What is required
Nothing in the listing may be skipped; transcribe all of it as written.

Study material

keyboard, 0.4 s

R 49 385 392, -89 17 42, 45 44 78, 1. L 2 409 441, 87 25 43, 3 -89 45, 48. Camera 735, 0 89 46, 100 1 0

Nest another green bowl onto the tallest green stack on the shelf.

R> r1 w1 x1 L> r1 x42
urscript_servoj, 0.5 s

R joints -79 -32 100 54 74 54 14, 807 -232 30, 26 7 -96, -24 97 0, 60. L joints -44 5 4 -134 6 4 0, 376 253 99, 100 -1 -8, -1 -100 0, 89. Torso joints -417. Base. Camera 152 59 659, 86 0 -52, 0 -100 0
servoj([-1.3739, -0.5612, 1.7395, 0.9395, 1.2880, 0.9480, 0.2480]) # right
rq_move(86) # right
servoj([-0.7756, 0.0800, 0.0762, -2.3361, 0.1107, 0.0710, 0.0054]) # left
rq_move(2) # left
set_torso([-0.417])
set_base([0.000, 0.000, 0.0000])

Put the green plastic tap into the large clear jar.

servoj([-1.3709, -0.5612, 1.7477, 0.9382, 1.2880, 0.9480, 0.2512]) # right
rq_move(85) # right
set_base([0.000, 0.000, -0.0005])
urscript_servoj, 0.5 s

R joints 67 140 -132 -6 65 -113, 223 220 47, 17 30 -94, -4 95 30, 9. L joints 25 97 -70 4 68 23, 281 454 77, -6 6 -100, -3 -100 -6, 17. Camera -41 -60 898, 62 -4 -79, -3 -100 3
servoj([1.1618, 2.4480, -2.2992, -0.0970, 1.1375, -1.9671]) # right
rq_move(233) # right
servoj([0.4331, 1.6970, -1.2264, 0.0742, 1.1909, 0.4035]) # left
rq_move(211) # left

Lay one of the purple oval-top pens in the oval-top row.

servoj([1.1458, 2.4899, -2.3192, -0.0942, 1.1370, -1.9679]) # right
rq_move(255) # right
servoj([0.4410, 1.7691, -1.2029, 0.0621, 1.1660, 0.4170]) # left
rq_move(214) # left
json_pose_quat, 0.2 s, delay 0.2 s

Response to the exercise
keyboard, 0.4 s

R 49 385 392, -89 17 42, 45 44 78, 1. L 2 409 441, 87 25 43, 3 -89 45, 48. Camera 735, 0 89 46, 100 1 0

Nest another green bowl onto the tallest green stack on the shelf.

R> r1 w1 x1 L> r1 x42
urscript_servoj, 0.5 s

R joints -79 -32 100 54 74 54 14, 807 -232 30, 26 7 -96, -24 97 0, 60. L joints -44 5 4 -134 6 4 0, 376 253 99, 100 -1 -8, -1 -100 0, 89. Torso joints -417. Base. Camera 152 59 659, 86 0 -52, 0 -100 0
servoj([-1.3739, -0.5612, 1.7395, 0.9395, 1.2880, 0.9480, 0.2480]) # right
rq_move(86) # right
servoj([-0.7756, 0.0800, 0.0762, -2.3361, 0.1107, 0.0710, 0.0054]) # left
rq_move(2) # left
set_torso([-0.417])
set_base([0.000, 0.000, 0.0000])

Put the green plastic tap into the large clear jar.

servoj([-1.3709, -0.5612, 1.7477, 0.9382, 1.2880, 0.9480, 0.2512]) # right
rq_move(85) # right
set_base([0.000, 0.000, -0.0005])
urscript_servoj, 0.5 s

R joints 67 140 -132 -6 65 -113, 223 220 47, 17 30 -94, -4 95 30, 9. L joints 25 97 -70 4 68 23, 281 454 77, -6 6 -100, -3 -100 -6, 17. Camera -41 -60 898, 62 -4 -79, -3 -100 3
servoj([1.1618, 2.4480, -2.2992, -0.0970, 1.1375, -1.9671]) # right
rq_move(233) # right
servoj([0.4331, 1.6970, -1.2264, 0.0742, 1.1909, 0.4035]) # left
rq_move(211) # left

Lay one of the purple oval-top pens in the oval-top row.

servoj([1.1458, 2.4899, -2.3192, -0.0942, 1.1370, -1.9679]) # right
rq_move(255) # right
servoj([0.4410, 1.7691, -1.2029, 0.0621, 1.1660, 0.4170]) # left
rq_move(214) # left
json_pose_quat, 0.2 s, delay 0.2 s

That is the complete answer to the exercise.